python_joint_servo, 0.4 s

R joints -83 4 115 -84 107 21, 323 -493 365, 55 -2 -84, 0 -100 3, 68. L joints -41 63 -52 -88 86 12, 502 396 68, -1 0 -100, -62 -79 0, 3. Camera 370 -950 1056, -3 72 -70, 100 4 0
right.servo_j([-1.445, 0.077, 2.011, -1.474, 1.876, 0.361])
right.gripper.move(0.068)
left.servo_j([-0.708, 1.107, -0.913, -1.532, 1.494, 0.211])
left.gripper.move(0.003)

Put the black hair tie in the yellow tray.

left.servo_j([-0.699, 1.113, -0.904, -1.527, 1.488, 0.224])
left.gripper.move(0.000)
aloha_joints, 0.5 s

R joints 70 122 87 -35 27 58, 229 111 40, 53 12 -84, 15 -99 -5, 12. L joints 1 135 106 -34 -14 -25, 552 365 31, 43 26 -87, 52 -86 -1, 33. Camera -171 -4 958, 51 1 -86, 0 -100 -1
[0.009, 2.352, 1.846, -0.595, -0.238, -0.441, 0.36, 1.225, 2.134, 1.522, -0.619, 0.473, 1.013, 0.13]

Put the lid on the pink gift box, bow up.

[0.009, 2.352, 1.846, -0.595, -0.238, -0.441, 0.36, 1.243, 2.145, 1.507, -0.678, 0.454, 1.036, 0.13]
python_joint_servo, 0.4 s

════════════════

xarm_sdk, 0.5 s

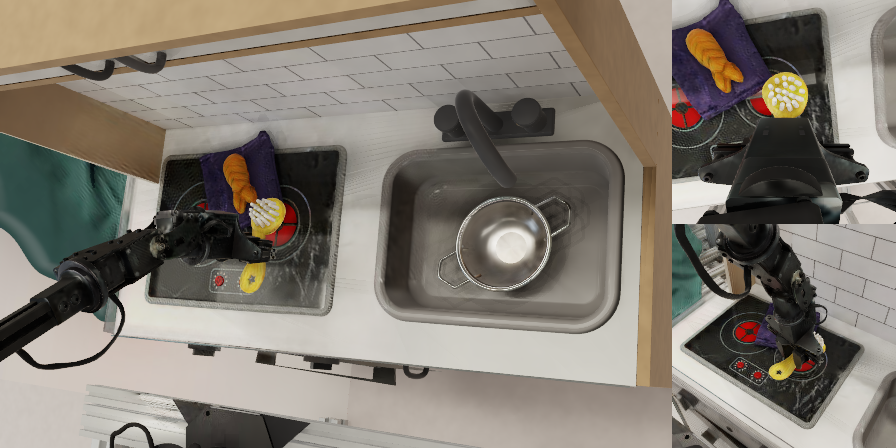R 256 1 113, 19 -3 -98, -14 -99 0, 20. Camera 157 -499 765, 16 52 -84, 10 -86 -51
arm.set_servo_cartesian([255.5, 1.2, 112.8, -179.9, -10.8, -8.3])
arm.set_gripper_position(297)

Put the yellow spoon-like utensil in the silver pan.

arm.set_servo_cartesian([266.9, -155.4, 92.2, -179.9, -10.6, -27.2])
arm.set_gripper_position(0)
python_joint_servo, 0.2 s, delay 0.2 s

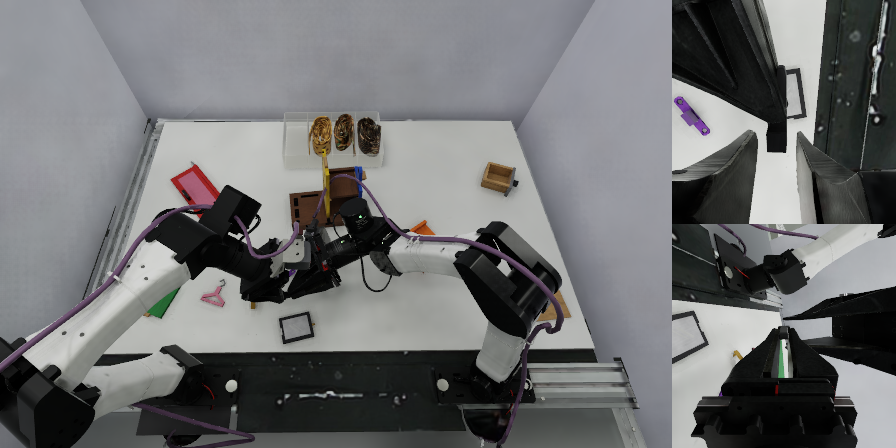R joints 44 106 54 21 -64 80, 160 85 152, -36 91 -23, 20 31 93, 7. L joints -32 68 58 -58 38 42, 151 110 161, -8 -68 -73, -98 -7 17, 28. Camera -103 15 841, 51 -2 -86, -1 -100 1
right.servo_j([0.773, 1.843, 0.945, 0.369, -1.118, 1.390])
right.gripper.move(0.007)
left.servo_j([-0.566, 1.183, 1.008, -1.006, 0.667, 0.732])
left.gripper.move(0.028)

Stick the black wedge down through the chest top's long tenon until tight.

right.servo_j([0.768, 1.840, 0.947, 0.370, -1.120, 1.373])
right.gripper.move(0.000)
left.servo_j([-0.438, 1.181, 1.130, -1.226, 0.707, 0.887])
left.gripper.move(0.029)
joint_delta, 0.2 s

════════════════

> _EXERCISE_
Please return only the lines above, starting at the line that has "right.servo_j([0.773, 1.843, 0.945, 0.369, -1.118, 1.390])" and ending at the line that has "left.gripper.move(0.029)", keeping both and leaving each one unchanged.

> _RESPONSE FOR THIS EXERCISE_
right.servo_j([0.773, 1.843, 0.945, 0.369, -1.118, 1.390])
right.gripper.move(0.007)
left.servo_j([-0.566, 1.183, 1.008, -1.006, 0.667, 0.732])
left.gripper.move(0.028)

Stick the black wedge down through the chest top's long tenon until tight.

right.servo_j([0.768, 1.840, 0.947, 0.370, -1.120, 1.373])
right.gripper.move(0.000)
left.servo_j([-0.438, 1.181, 1.130, -1.226, 0.707, 0.887])
left.gripper.move(0.029)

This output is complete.